The query which generates the "keyset" would look like this (for a server-side keyset):
CREATE TEMPORARY TABLE keyset AS SELECT <list of primary key columns from each table involved in cursor> FROM <list of tables wanted to cursor over> WHERE <list of join conditions between tables> ORDER BY <list of fields you want the keyset ordered by> ;
Then, each time you want a specific "row" or "page of rows" from the keyset driven cursor you use the following query:
SELECT <the columns I want> FROM keyset LEFT JOIN <table> ON <primary key for table> LEFT JOIN <table> ON <primary key for table> ... for as many tables as participated in the original keyset generation ... WHERE keyset.rowid >= :startrow ORDER BY keyset.rowid LIMIT :numrows ;
When you are done with the keyset, you drop the temporary table.
So, for example, say the query you want to paginate/scroll is:
SELECT a.doofus, w, x, y, z FROM a, b WHERE a.doofus == b.dingbat ORDER BY w, x, y, z;
then you generate the keyset as follows:
CREATE TEMPORARY TABLE keyset AS SELECT a.rowid as "a.rowid", b.rowid as "b.rowid" FROM a, b WHERE a.doofus == b.dingbat ORDER BY w, x, y, z;
and you retrieve your paginated results as:
SELECT a.doofus, w, x, y, z FROM keyset LEFT JOIN a ON a.rowid == "a.rowid" LEFT JOIN b ON b.rowid == "b.rowid" WHERE keyset.rowid >= :startat ORDER BY keyset.rowid LIMIT :numrows ;
When you are done you can delete the keyset. The data actually displayed in the paginated results reflects the "current view" of the data although the cursorination reflects the point-in-time at which the keyset was created.
If you wish the keyset result to be stable, you have to hold open a transaction during the whole process (not recommended).
(8) By Wout Mertens (wmertens) on 2021-02-26 17:39:01 in reply to 7 [link] [source]
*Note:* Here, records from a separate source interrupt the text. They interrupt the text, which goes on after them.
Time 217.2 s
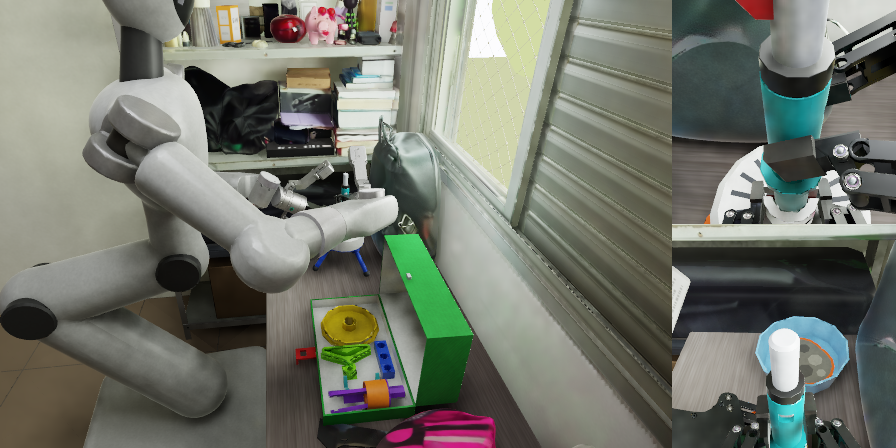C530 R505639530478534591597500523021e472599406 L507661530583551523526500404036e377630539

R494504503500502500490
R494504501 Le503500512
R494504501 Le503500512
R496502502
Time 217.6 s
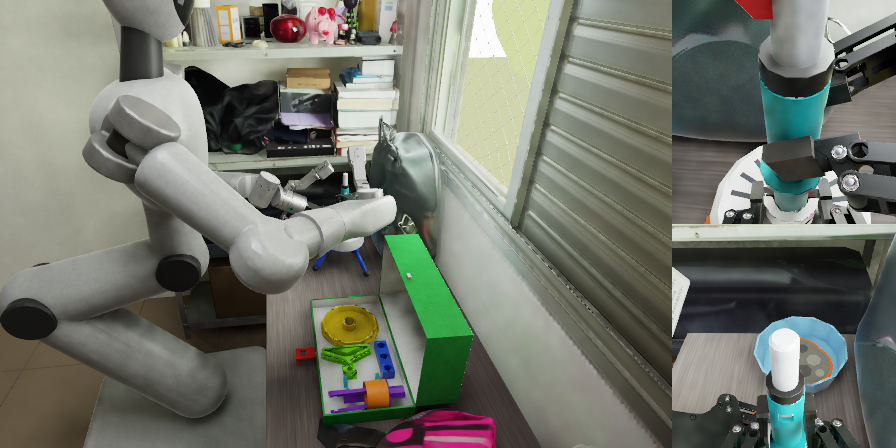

Keysets won't work for sorting in different directions. They're also unnecessary, syntactic sugar (unless they can be optimized somehow).
I implemented general cursoring using nested and/or, you can see the code at https://github.com/StratoKit/strato-db/blob/master/src/JsonModel/JsonModel.js#L375-L390
The way it works is as follows: given 3 columns a, b, c you sort on, you keep values v0, v1, v2 of the last returned result, and use it to find the next value with
a >= v0 && (a != v0 || (b >= v1 && (b != v1 || (c > v2))))
if b is sorted descending the condition becomes
a >= v0 && (a != v0 || (b <= v1 && (b != v1 || (c > v2))))
if you sort on an extra column d you need to replace the last condition with
c >= v2 || (c != v2 || (d > v3))
This is in one direction. If you want to page backwards, you have to invert the cursor conditions and sorting.
So basically, you have to do a limit query, remember the last values and page by generating a nested comparision condition while retaining the sorting.
(3) By anonymous on 2021-02-26 13:12:25 in reply to 1 [link] [source]
select textcol, numcol, rowid from tablename where (coalesce(textcol, ''), coalesce(numcol, 0), rowid) > (coalesce(?1, ''), coalesce(?2, 0), ?3) order by coalesce(textcol, ''), coalesce(numcol, 0), rowid limit ?4;
without rowid tables, every column of the primary key is guaranteed not to be null, so append all primary key columns that the order clause doesn't already mention.
(5) By anonymous on 2021-02-26 15:12:51 in reply to 1 [link] [source]
I might have missed the point but it seems to me that you want to select records at random from a given table. If no, ignore else, try this:
SELECT * FROM tblThisTable ORDER BY RANDOM() LIMIT 2;
The LIMIT argument specifies the number of records; you can randomize this also.